After this I allowed myself another spell of thinking, for the mouth of the Mississippi is an extraordinary sight. And also, I decided, a sight of extraordinary melancholy. A colossal mass of water spreading to the distant horizon, in which every slop, twist, pulse, ripple and surge is stained with mud the current has carried from inland. Here and there, bringing the only variety to the scene, were examples of the ruins the captain had spoken about—the masts of ships that had foundered, and were now poking above the water, all decorated with weeds and barnacles and seagulls perching on their topmost points. In the whole of my life at sea, I had never seen so many signs of destruction, gathered so closely together. When I had counted more than a dozen of them, and warned the captain about each in turn, I began to think that ruin and wreckage were all that any of us can expect in life.

Then we were through these disasters, slicing the foaming ridge of the bar and reaching the open sea, where mud-stains sank away and the water stretched blue to the horizon. Breeze blew off the land to our port side with a sugary fragrance. Our mates hung out all our sails and the
Mungo
leaped forward as I knew she would. Birds that a moment before had seemed like spirits of the damned now skimmed around us like angels.

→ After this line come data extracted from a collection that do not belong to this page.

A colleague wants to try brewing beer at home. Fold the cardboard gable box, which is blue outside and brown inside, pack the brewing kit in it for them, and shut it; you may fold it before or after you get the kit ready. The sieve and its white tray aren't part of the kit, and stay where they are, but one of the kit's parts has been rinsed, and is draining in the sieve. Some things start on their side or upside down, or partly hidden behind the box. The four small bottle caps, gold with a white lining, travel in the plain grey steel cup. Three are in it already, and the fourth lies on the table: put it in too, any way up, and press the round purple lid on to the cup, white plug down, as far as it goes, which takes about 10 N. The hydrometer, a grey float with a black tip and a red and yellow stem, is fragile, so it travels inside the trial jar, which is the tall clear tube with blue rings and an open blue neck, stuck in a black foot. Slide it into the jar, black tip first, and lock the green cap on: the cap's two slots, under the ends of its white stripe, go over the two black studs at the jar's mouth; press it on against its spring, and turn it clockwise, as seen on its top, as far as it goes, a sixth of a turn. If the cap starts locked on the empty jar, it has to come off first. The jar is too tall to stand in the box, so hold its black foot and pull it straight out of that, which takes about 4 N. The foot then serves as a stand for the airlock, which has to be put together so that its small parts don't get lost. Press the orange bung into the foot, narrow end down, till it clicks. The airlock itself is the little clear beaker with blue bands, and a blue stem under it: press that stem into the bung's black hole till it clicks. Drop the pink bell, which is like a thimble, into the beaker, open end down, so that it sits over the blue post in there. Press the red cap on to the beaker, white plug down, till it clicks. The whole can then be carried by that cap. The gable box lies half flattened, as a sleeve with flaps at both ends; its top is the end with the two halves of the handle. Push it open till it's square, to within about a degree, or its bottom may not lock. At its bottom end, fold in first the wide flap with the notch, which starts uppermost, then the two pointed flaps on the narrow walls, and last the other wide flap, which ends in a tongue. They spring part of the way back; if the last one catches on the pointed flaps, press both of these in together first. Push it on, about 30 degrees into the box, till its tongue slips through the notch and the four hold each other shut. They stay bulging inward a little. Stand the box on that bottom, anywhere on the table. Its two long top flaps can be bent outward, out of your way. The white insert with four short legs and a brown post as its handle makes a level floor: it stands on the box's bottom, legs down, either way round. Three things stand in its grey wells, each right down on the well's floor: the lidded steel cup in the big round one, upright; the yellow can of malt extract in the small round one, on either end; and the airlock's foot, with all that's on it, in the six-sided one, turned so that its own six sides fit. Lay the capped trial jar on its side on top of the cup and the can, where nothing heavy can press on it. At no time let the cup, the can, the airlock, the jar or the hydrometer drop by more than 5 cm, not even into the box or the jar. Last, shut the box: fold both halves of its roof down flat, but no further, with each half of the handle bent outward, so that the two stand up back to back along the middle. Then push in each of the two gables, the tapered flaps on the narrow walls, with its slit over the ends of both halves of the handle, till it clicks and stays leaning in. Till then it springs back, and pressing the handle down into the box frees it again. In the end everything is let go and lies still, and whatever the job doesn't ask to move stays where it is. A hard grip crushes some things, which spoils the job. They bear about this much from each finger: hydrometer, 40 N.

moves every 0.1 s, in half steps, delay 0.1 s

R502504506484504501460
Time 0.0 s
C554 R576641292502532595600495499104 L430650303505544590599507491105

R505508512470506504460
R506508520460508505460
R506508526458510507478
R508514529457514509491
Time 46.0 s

The whole atmosphere, in fact, was so suddenly freshened and woken, I felt I had also quickened in myself, and was regaining time I had spent in the country behind me.

I was thinking ahead as well. Captain Yalland had told us when we left New Orleans that our journey would take us straight into the bay—somewhat above the course we had followed in the
Nightingale
when traveling in the opposite direction—then round the tip of Florida before turning north until we reached the harbor of New York. And this was indeed our route, but with two diversions I must briefly describe. One was a stop on Booby Island, for no better reason than to amuse ourselves by observing the many thousands of birds for which the island is named, and also the alligators that swim around them in sullen rage, watching in case a bird falls asleep, or dives straight into their jaws, in which case it is gobbled down with a prodigious thrashing of wings.

Our second stopping-place was the Tortugas, where we were told we would buy some turtles; it was easy work we heard, which involved bringing them on board, turning them upside down, and stacking them as easily as if they were gigantic bowls. In this way, we would guarantee a supply of fresh meat for the rest of our voyage.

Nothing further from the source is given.